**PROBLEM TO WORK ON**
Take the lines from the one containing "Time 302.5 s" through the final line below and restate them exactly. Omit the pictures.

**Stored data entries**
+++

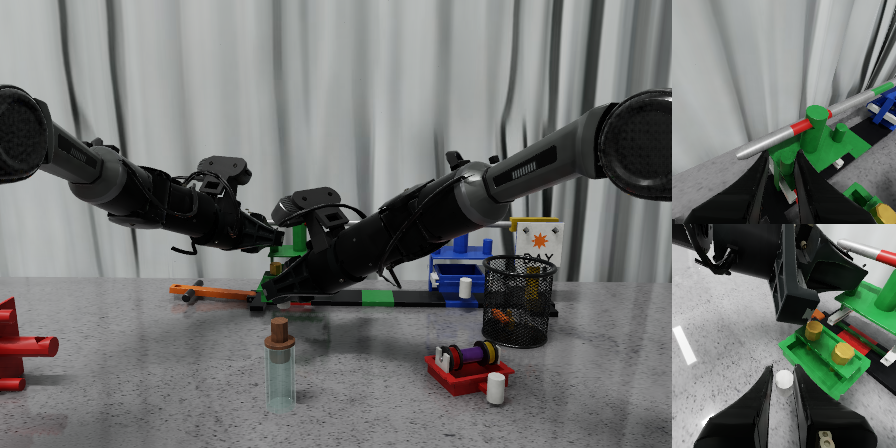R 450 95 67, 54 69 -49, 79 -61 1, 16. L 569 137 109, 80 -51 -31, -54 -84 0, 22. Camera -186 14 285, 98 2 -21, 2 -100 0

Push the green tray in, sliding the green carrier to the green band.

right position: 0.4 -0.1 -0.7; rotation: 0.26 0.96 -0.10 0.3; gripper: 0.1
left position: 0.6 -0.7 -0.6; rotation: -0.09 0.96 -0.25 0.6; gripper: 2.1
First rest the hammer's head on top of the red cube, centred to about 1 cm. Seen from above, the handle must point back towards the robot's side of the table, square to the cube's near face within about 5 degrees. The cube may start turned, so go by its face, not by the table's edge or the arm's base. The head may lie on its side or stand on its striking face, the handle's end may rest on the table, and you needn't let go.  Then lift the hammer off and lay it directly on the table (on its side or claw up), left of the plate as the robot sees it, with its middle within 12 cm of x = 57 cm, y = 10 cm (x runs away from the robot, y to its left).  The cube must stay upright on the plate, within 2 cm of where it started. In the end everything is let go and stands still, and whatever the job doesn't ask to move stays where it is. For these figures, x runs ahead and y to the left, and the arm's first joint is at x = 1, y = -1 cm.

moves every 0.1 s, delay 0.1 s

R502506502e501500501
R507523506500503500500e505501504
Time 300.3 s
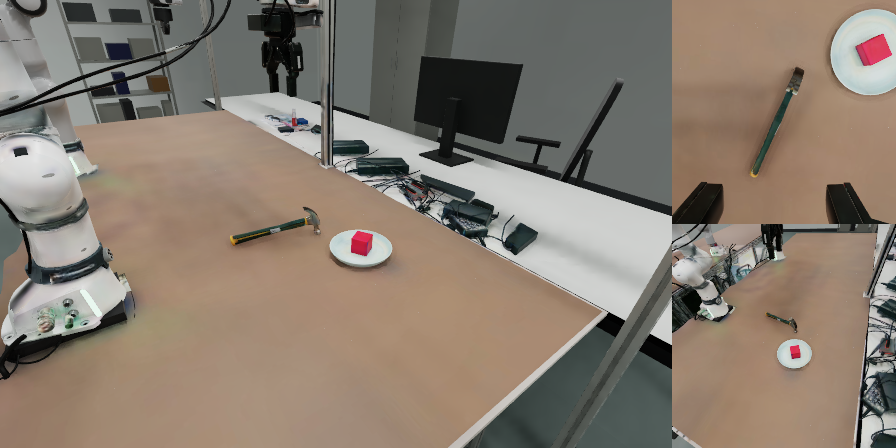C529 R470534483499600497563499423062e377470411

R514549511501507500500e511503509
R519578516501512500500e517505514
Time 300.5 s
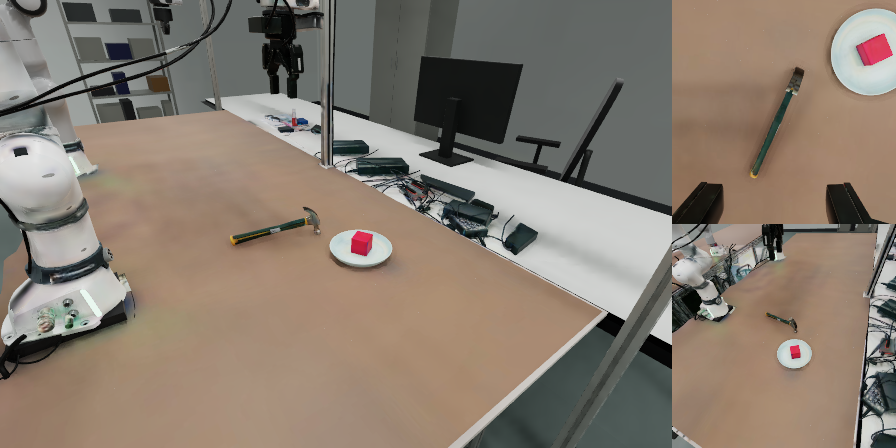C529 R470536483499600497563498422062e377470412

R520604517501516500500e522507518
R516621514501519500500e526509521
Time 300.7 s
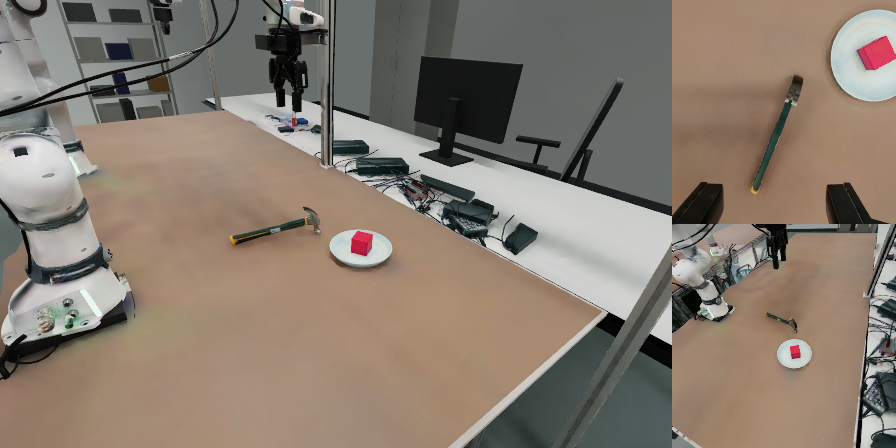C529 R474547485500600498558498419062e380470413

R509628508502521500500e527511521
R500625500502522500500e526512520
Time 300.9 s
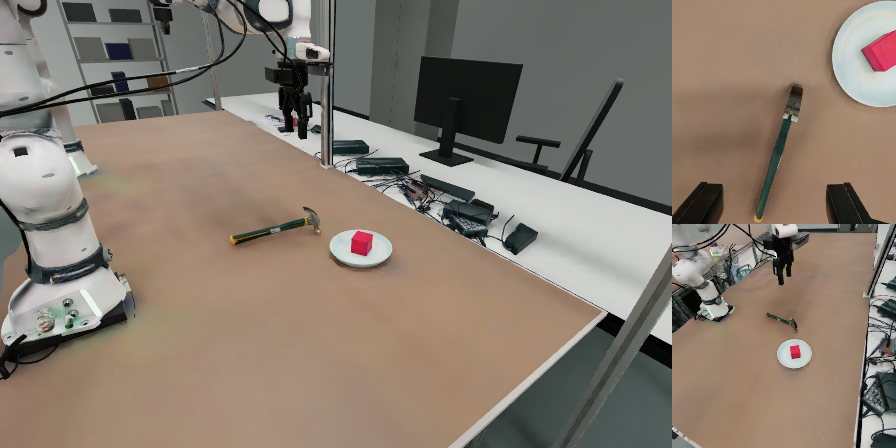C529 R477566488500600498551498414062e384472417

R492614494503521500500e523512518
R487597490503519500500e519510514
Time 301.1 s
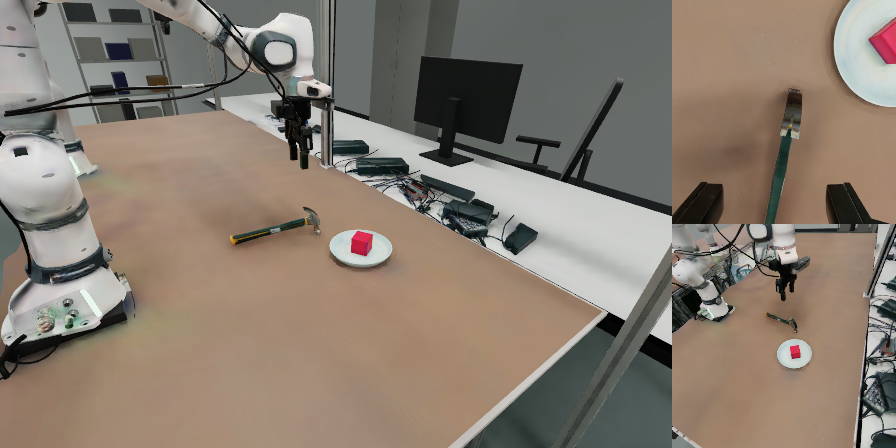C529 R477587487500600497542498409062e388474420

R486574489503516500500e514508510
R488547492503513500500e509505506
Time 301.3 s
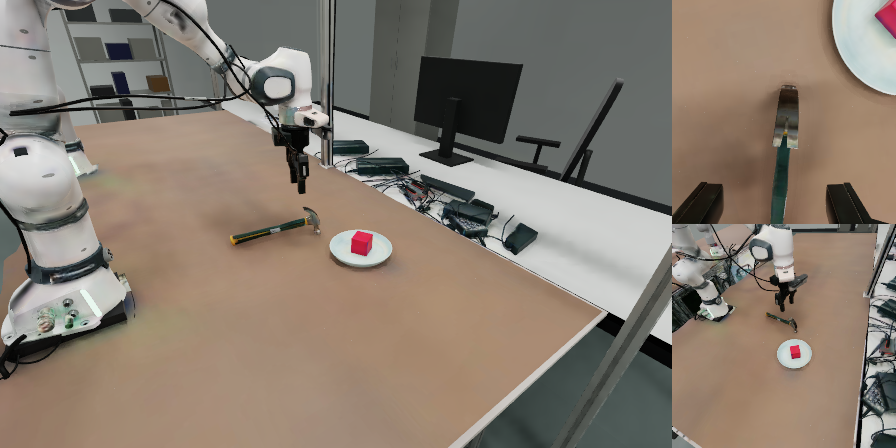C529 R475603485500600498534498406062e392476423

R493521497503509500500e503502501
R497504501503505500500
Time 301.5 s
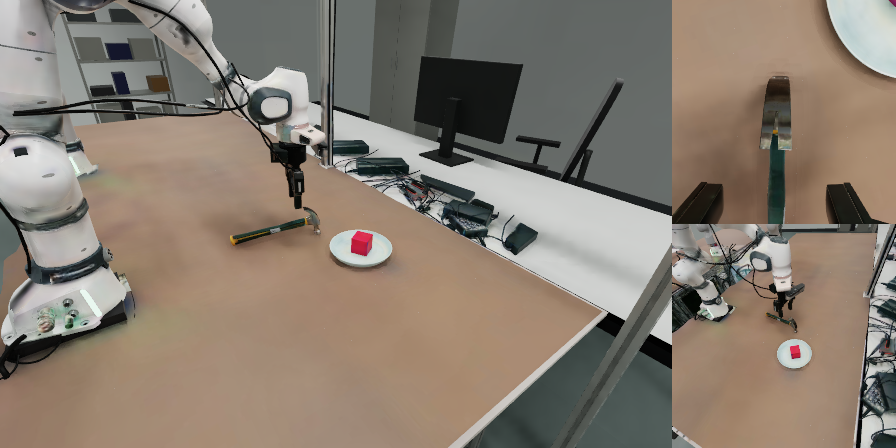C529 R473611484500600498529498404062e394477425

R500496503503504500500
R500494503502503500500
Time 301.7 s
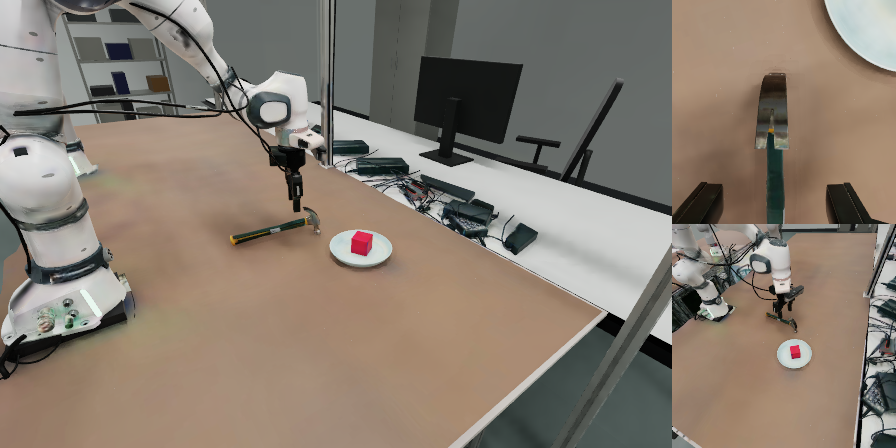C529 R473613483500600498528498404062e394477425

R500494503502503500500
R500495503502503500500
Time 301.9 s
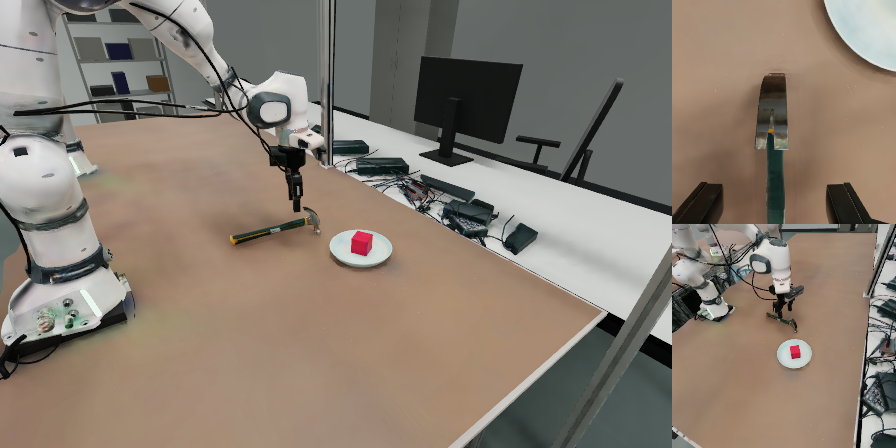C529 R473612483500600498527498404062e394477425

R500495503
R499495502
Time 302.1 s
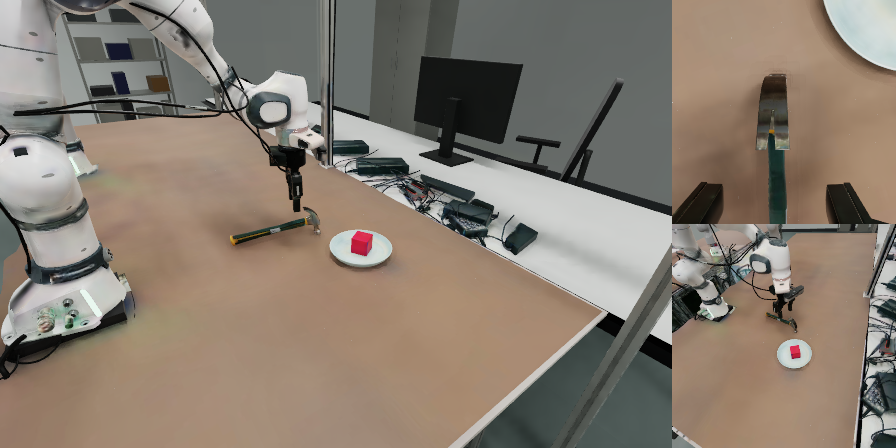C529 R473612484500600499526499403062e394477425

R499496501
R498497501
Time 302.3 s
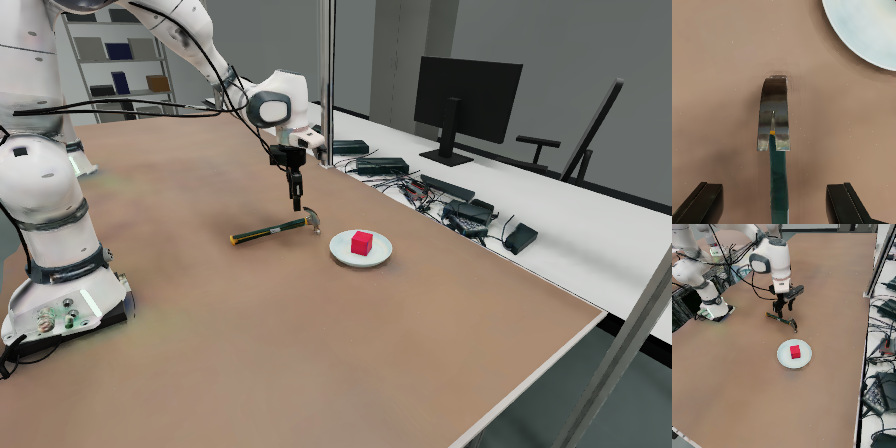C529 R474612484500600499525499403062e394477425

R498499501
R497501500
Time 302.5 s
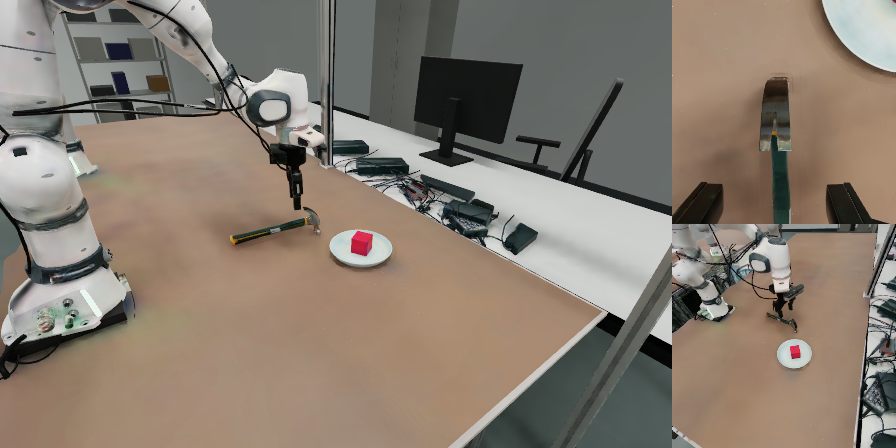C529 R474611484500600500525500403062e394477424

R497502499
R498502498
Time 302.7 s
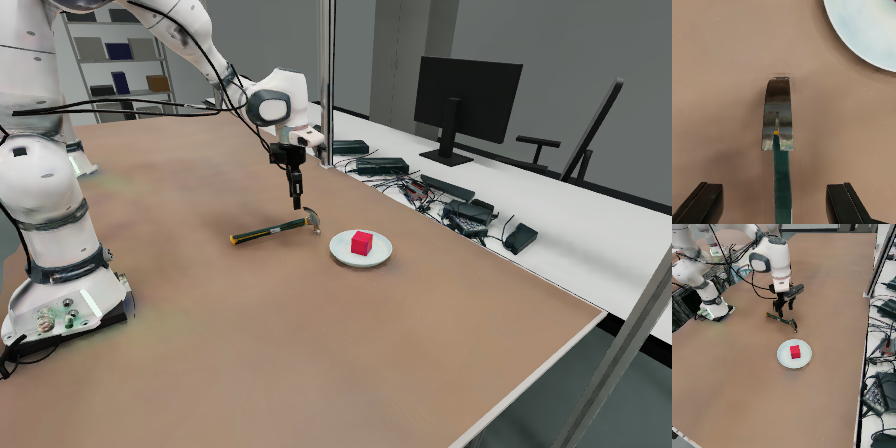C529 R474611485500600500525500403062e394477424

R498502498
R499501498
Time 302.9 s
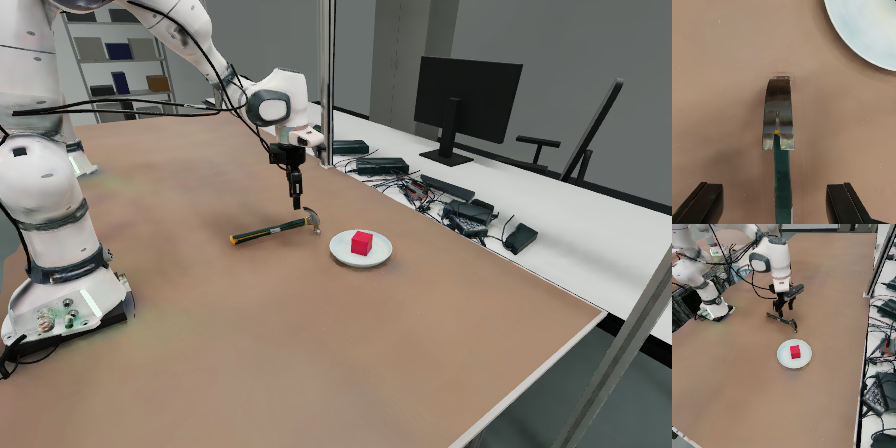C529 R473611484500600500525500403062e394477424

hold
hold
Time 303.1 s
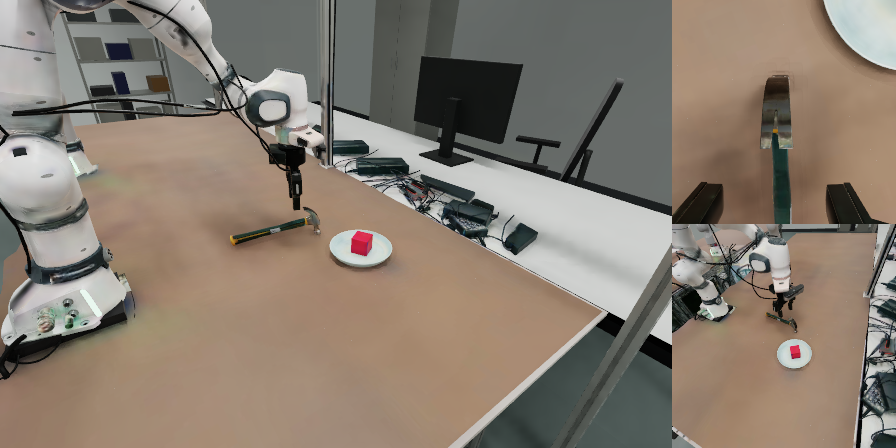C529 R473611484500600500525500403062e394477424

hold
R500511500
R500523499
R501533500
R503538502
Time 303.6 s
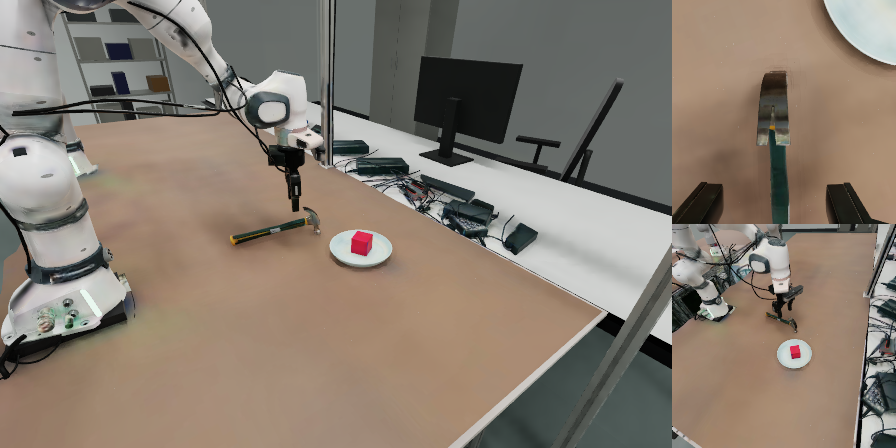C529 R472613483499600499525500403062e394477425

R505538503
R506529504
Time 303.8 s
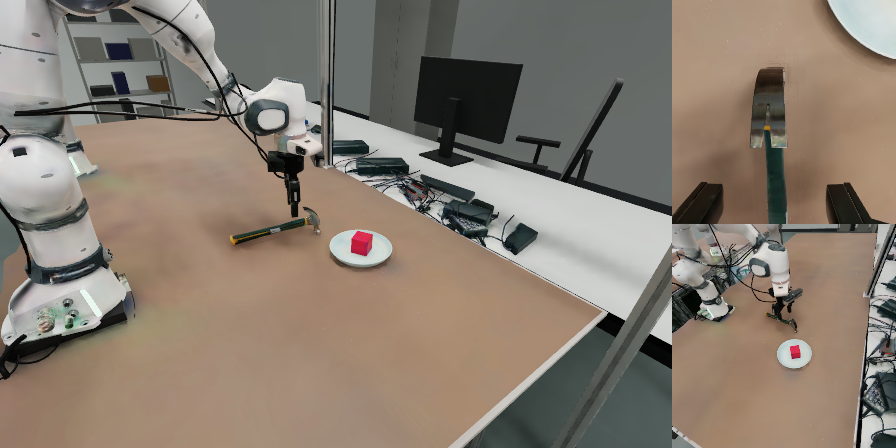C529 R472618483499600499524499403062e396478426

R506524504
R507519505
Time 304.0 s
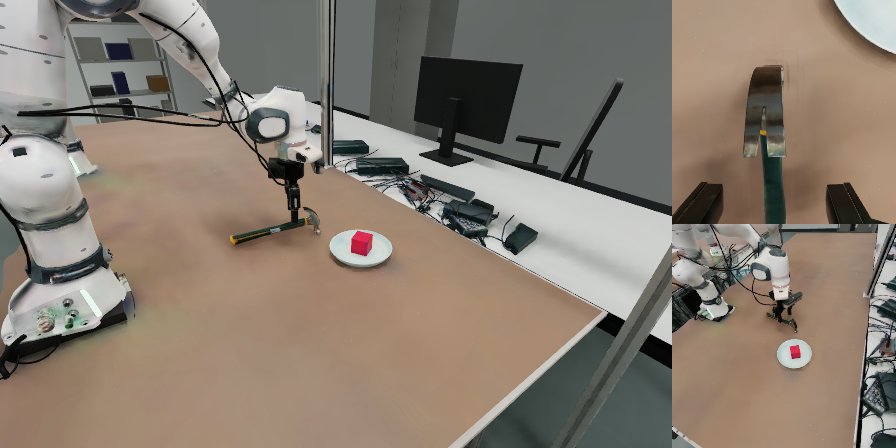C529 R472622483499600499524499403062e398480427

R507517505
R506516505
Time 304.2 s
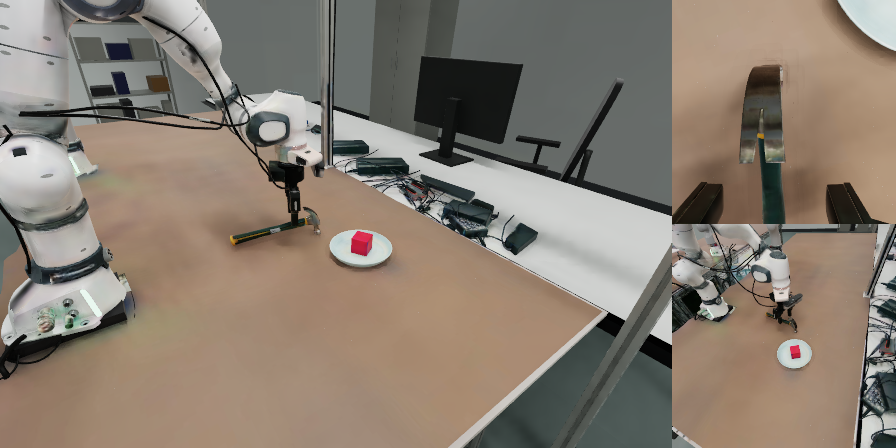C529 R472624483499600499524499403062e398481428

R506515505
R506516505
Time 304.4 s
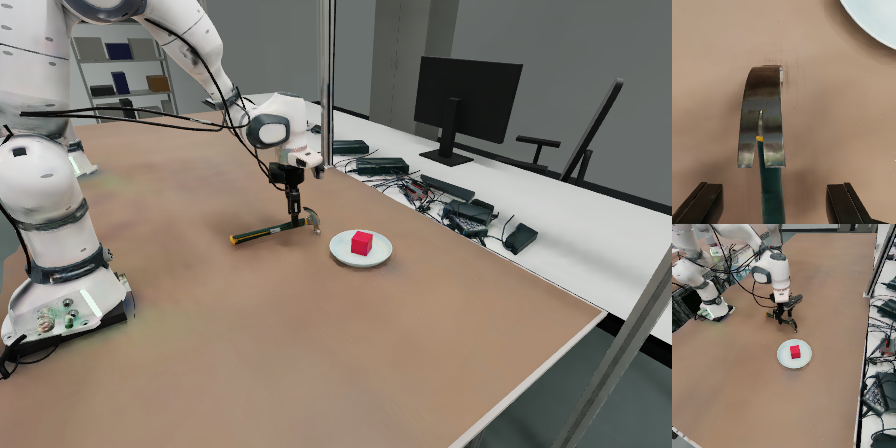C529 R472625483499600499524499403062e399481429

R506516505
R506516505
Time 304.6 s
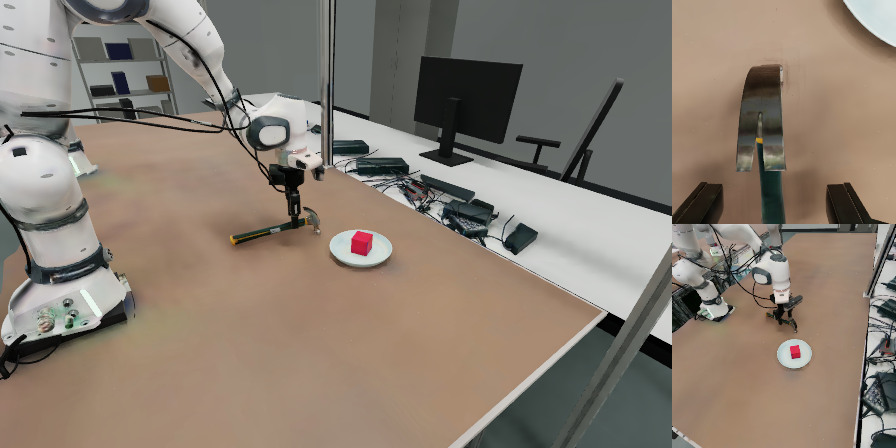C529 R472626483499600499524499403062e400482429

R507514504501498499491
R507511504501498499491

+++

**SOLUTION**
Time 302.5 s
C529 R474611484500600500525500403062e394477424

R497502499
R498502498
Time 302.7 s
C529 R474611485500600500525500403062e394477424

R498502498
R499501498
Time 302.9 s
C529 R473611484500600500525500403062e394477424

hold
hold
Time 303.1 s
C529 R473611484500600500525500403062e394477424

hold
R500511500
R500523499
R501533500
R503538502
Time 303.6 s
C529 R472613483499600499525500403062e394477425

R505538503
R506529504
Time 303.8 s
C529 R472618483499600499524499403062e396478426

R506524504
R507519505
Time 304.0 s
C529 R472622483499600499524499403062e398480427

R507517505
R506516505
Time 304.2 s
C529 R472624483499600499524499403062e398481428

R506515505
R506516505
Time 304.4 s
C529 R472625483499600499524499403062e399481429

R506516505
R506516505
Time 304.6 s
C529 R472626483499600499524499403062e400482429

R507514504501498499491
R507511504501498499491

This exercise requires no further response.